Now, MAS has collapsed politically after presiding over the effective economic breakdown of the country. Inflation has surged, basic goods have become unaffordable, and a dollar shortage crisis has gripped the economy. The pegged exchange rate to the dollar is under extreme strain, resulting in a flourishing black market, destabilizing trade, and eroding popular savings. Policy measures adopted by Arce’s government only bought time, relying on costly currency interventions and subsidized imports, without solving the structural problem: Bolivia’s dependence on exporting raw minerals and gas left an economy tied hand and foot to global finance and commodity markets.

By attempting to manage the crisis on these capitalist foundations, MAS provoked disappointment among workers, peasants and indigenous communities.

In June 2024, former Army commander Gen. Juan José Zuñiga led a short-lived military coup with US backing against Arce, demanding the release from jail of the 2019 coup plotters. Now these fascistic forces aligned with Washington are on their way to return to power after the October 19 runoff.

Quiroga provides the starkest example of continuity with Bolivia’s darkest chapters. As vice president under Hugo Banzer—former military dictator turned “democrat”—and later interim president after Banzer’s terminal illness, Quiroga was the “civilian” face of Banzer’s regime from 1997 to 2001. During his 1971-1978 dictatorship, Banzer was infamous for his bloody repression of workers and students, and having returned to power, the Banzer-Quiroga administration oversaw a state of siege in 2000 during the Cochabamba Water War, where it violently crushed protests against the privatization of water.
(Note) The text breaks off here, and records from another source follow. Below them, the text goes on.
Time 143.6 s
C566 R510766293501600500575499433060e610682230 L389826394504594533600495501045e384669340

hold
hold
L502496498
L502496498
In 2019-2020, Quiroga briefly served as the coup regime’s official international spokesperson, seeking to whitewash its repression even after it deployed the military to massacre dozens of protesters.

Paz, meanwhile, is not some fresh face, but the direct heir of entrenched right-wing politics. The son of Jaime Paz Zamora, who led the Revolutionary Left Movement (MIR), Rodrigo Paz inherits the legacy of the notorious “patriotic pact” forged between the MIR and Banzer in the 1980s, which propped up the dictatorship-era elites and imposed sweeping social cuts and privatizations.
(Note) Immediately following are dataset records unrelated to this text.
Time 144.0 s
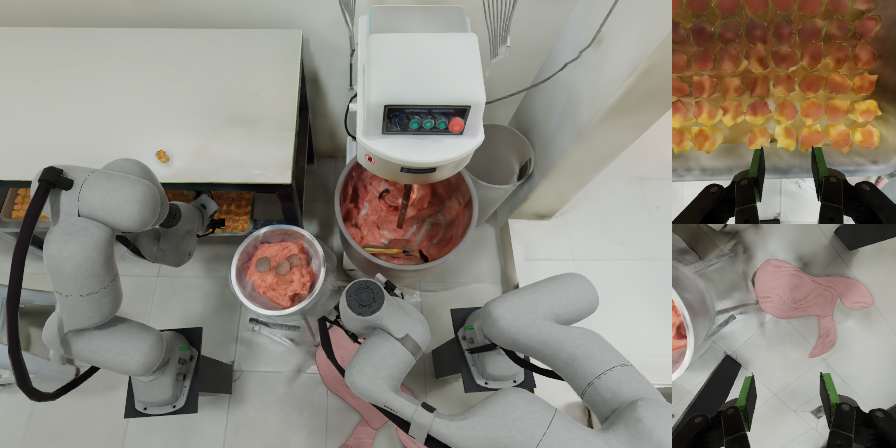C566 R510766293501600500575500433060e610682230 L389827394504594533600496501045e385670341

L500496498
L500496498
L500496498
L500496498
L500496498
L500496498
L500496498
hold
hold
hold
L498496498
The agribusiness oligarchy of Santa Cruz has played a decisive role once again. The fascist Governor Luis Fernando Camacho—who was a leading political figure in the 2019 coup and openly allied with paramilitary shock groups—struck an early alliance with millionaire businessman Samuel Doria Medina, who initially polled in first place. After his first-round defeat, Medina promptly endorsed Paz, cementing a united front of business, agro-industrial, and military forces behind him.
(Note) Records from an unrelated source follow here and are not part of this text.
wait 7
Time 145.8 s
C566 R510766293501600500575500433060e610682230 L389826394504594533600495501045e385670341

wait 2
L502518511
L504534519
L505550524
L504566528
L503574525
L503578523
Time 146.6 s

Quiroga, who won Santa Cruz outright, represents another pole of this oligarchic bloc. Together, Paz and Quiroga are pledging measures that echo the demands of Bolivia’s financial aristocracy and Washington.

The right-wing’s candidates who will compete in the run-off are both openly promising a pivot away from MAS’s cultivated ties with China and Russia. While MAS governments gave major contracts and concessions to Chinese-owned companies—particularly in lithium, gas, and infrastructure—neither Morales nor Arce ever challenged Bolivia’s underlying dependence on imperialism. Their maneuvering between competing powers has now reached a dead end as the United States pursues an increasingly aggressive policy in Latin America aimed at reasserting its hegemony.

The results of the Bolivian election prove once again that bourgeois nationalism offers no way forward for the working class and only serves to disarm workers’ struggles, opening political space for the right.

The spoiled ballots and abstentions reveal deep hostility to the entire capitalist political establishment. But without independent organization and internationalist, socialist leadership—a Bolivian section of the International Committee of the Fourth International—workers will suffer fascistic and imperialist-backed reaction that will eclipse that of 2019, the early 2000s and 1970s.